第一話
少しだけでもいいので読んでやってください。
それで少しでも興味が出たら、次も読んでやってください。
アニメや漫画、小説にいたるまで主人公とヒロインの出会いというものは、都合が良すぎると言われても否定出来ないものが多いのではないだろうか。
恋愛作品で、運命の人が偶然自分のクラスに転校してきたり、隣の席になったり、帰り道が一緒だったりで恋愛に発展する。
または偶然目の前で死にかけの少女に出会い、放っておけない主人公が家に連れ帰るとそれは異世界の住人だった。など。
こういったストーリーの始め方というのは今まで幾度となく使い古されたある種王道と言える展開の仕方だろう。
しかし、王道とは言ってもそれはあくまでフィクションの世界でのお話であり、現実ではそうそう起こるものではない。
通学中の曲がり角でぶつかった人が運命の人だったり、異世界転生した先で最初に出会った人が実はお姫様だった。なんてことは都合が良すぎる話なのだ。
それらは全てその世界の”創造主”が作った物語を展開する上での都合のいい設定であり、キャラクターの運命はそれによって振り回されているに他ならない。
私はこの現象を”創造主の特権”と呼んでいる。
頭ではそう理解したつもりになっているのだが、物語の序章で雑に”創造主の特権”が行使されているのを見ると辟易してしまう。そう都合良くドラマなど起こり得るものなのか、と。
まさか自分自身がまさに現在進行形でそういった形の出会いをとげるまでは。
時は午前8時少し前。登校しようと玄関を飛び出したら目の前に少女が倒れていた。
これがもし、自分ではなく隣の席の小林の家の前に倒れていたら、私は今でも都合のいい出会いというもののリアリティのなさを声を大にして主張出来たのではないだろうか。
考えても今現在の状況を打破するにあたり、猫の手程もプラスにならないことに思考を巡らせながら、控えめに声をかける。正直このまま放っておこうという考えが浮かばなかったわけではない。
しかし、自分の家の前で横たわる、同年代ほどの歳の少女をそのままにして、意気揚々と学び舎に通うことが出来るほど私の神経は図太くない。万が一急病の末の現状だとしたら、酷く寝付きが悪い結末にもなりかねない。
「生きてる?」
息がある事はわかっていたが、意識の確認の為に私は質問した。
服が少々汚れていることを除けば見たところ外傷もなく、何やら寝息のようなものも聞こえてくる。恐らく寝ているだけであると私は結論づけた。
ただ、その結論が飽食の時代、ましてや先進国日本では非常にイレギュラーであったというだけの些細な問題だ。
先ほどはあまりの異常事態で気が回らなかったが、なかなか可愛らしい顔立ちをした少女だ。
汚れてはいるが薄紫色の和服が非常に良く似合っており、和服文化の廃れつつある現代の日本では、倒れてさえいなければそこにいるだけで絵になると思う。
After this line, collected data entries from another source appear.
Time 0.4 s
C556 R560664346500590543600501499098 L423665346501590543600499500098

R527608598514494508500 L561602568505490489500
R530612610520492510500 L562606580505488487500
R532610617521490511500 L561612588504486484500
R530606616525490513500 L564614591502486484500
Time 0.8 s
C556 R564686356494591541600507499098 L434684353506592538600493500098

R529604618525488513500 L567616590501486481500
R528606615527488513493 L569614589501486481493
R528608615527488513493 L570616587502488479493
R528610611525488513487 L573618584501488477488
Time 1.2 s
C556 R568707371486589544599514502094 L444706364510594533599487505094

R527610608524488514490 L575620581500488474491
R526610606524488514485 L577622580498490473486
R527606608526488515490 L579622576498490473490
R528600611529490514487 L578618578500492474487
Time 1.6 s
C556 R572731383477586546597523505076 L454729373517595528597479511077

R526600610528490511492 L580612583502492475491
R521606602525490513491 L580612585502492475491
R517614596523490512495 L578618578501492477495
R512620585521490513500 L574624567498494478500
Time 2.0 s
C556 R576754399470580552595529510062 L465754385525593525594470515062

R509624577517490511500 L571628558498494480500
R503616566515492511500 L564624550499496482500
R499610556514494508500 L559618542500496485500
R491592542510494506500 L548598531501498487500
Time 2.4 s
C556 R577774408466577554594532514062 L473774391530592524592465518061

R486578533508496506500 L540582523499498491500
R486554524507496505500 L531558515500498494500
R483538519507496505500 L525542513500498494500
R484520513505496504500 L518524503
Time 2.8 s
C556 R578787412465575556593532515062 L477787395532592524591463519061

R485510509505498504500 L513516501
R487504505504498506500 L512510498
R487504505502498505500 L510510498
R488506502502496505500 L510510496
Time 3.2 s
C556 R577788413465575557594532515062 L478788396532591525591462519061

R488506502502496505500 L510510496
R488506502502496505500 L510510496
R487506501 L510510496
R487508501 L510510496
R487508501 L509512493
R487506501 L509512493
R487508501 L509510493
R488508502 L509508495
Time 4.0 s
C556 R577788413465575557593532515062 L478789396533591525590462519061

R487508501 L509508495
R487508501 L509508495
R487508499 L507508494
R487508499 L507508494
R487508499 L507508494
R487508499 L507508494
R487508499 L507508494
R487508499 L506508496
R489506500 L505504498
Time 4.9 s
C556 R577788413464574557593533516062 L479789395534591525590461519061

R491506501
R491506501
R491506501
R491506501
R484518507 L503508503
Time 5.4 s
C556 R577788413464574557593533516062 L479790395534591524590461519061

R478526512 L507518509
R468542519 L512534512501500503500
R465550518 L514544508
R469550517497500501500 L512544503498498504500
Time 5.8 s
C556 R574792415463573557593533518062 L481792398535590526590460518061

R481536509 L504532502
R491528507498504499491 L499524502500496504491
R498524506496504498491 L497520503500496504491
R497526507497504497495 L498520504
しかし、このまま目覚めないようであればただの屍となんら遜色はない。私はこの少女をきちんと人と認識するために耳元で再び口を開いた。
「生きてる?」
もっともこの少女アイが人ではなかったことをこのときの私はまだ知る由もない。
ようやくアイはぐったりしながら口を開いた。そして一言。
「オムライス……」
とつぶやいた。
これは丁度我が家の花壇でミヤコワスレの花が美しく咲いていた、五月中旬の出来事である。